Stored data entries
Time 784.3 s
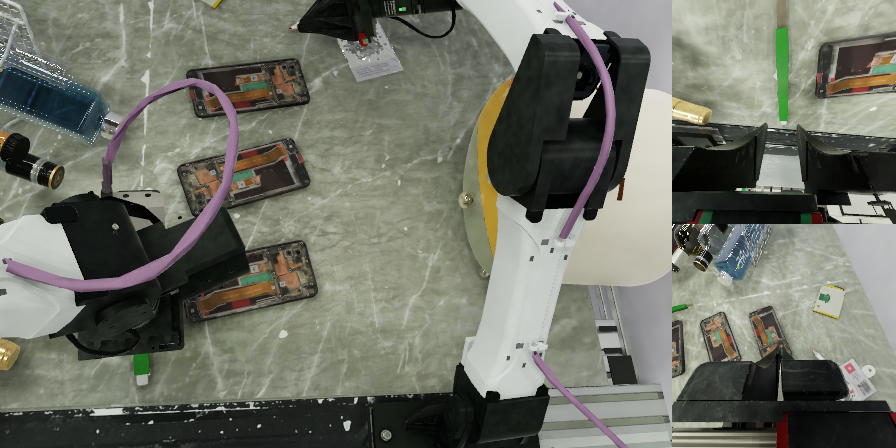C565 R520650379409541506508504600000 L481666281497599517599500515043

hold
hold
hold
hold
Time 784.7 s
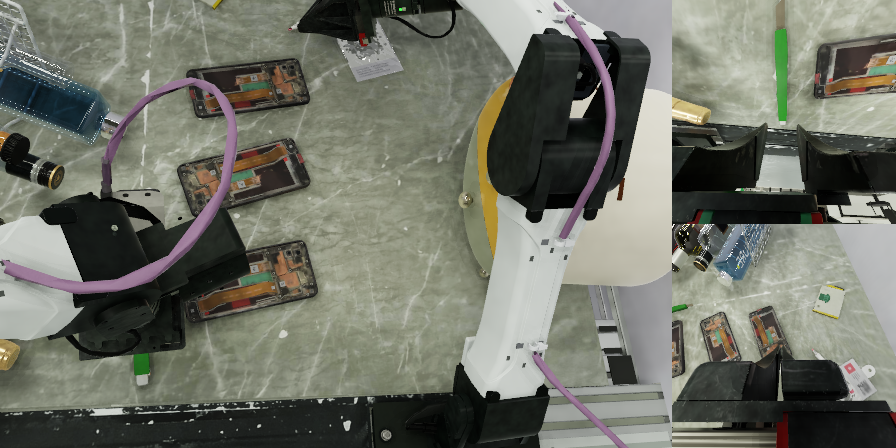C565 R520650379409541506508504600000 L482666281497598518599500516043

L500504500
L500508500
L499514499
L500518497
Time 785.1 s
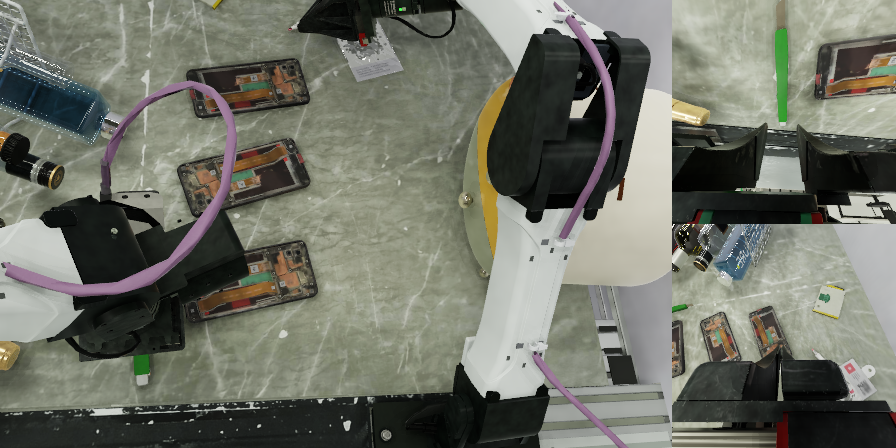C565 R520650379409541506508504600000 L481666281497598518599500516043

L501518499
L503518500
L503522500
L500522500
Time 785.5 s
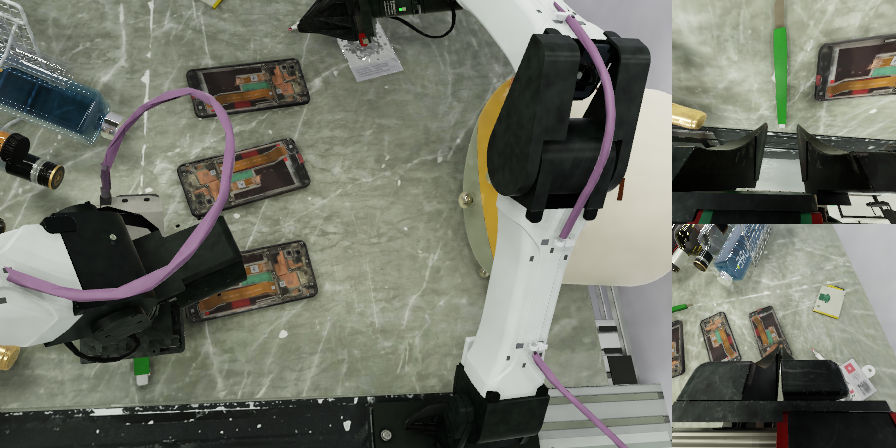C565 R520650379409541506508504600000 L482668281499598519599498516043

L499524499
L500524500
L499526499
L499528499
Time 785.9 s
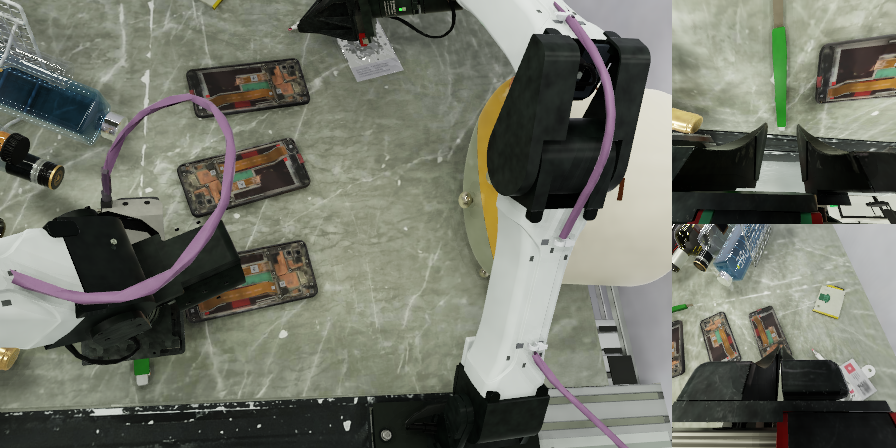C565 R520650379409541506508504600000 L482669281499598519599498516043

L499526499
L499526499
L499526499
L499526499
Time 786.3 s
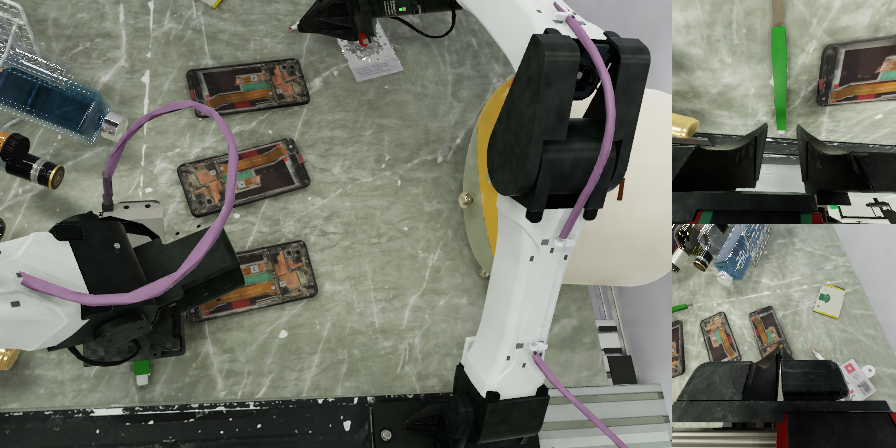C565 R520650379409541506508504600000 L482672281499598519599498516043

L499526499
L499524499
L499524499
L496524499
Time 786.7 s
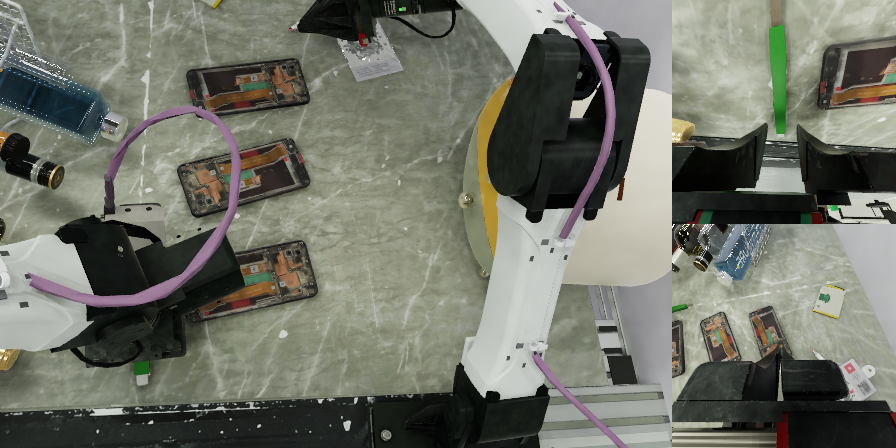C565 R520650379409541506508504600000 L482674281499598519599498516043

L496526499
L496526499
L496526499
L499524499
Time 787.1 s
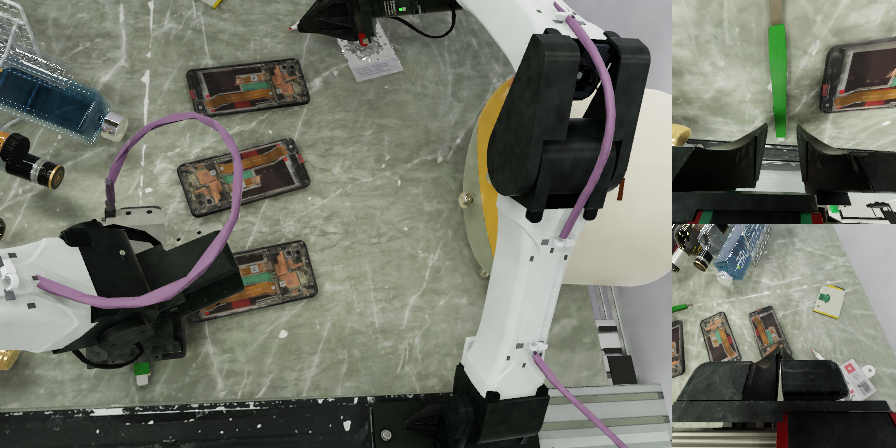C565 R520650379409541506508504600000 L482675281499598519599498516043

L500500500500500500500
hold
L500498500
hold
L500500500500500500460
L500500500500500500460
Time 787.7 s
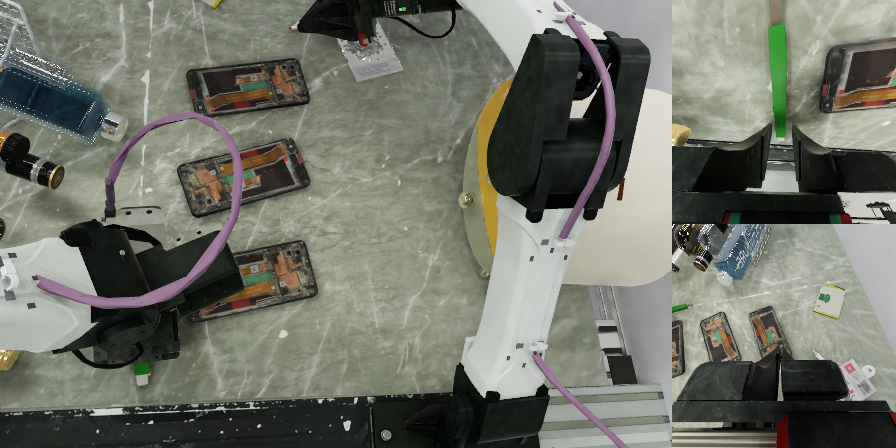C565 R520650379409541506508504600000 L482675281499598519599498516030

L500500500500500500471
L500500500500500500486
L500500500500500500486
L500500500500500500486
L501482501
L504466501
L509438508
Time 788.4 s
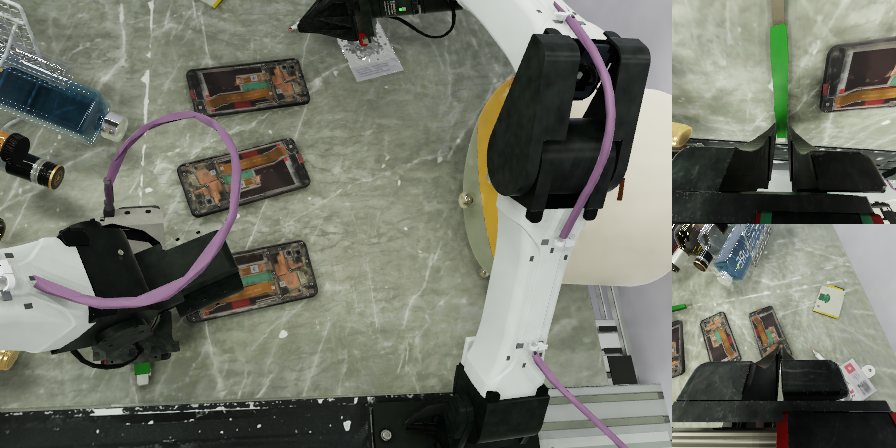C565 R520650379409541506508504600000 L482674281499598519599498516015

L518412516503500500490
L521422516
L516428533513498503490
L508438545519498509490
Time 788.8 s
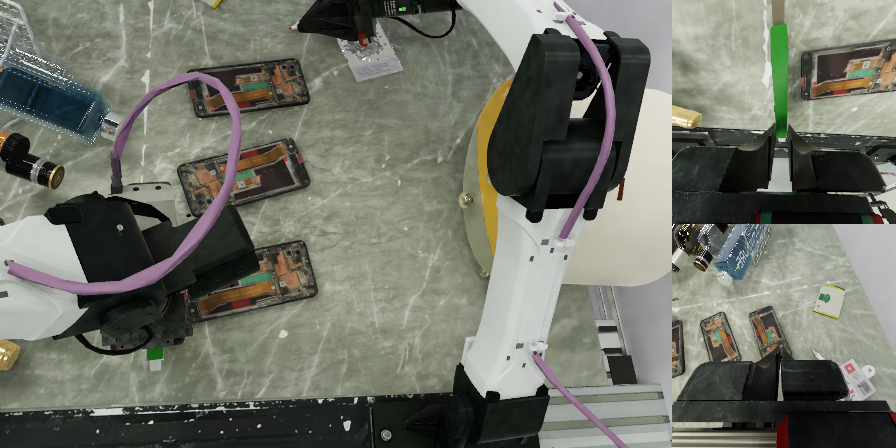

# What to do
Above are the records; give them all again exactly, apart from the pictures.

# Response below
Time 784.3 s
C565 R520650379409541506508504600000 L481666281497599517599500515043

hold
hold
hold
hold
Time 784.7 s
C565 R520650379409541506508504600000 L482666281497598518599500516043

L500504500
L500508500
L499514499
L500518497
Time 785.1 s
C565 R520650379409541506508504600000 L481666281497598518599500516043

L501518499
L503518500
L503522500
L500522500
Time 785.5 s
C565 R520650379409541506508504600000 L482668281499598519599498516043

L499524499
L500524500
L499526499
L499528499
Time 785.9 s
C565 R520650379409541506508504600000 L482669281499598519599498516043

L499526499
L499526499
L499526499
L499526499
Time 786.3 s
C565 R520650379409541506508504600000 L482672281499598519599498516043

L499526499
L499524499
L499524499
L496524499
Time 786.7 s
C565 R520650379409541506508504600000 L482674281499598519599498516043

L496526499
L496526499
L496526499
L499524499
Time 787.1 s
C565 R520650379409541506508504600000 L482675281499598519599498516043

L500500500500500500500
hold
L500498500
hold
L500500500500500500460
L500500500500500500460
Time 787.7 s
C565 R520650379409541506508504600000 L482675281499598519599498516030

L500500500500500500471
L500500500500500500486
L500500500500500500486
L500500500500500500486
L501482501
L504466501
L509438508
Time 788.4 s
C565 R520650379409541506508504600000 L482674281499598519599498516015

L518412516503500500490
L521422516
L516428533513498503490
L508438545519498509490
Time 788.8 s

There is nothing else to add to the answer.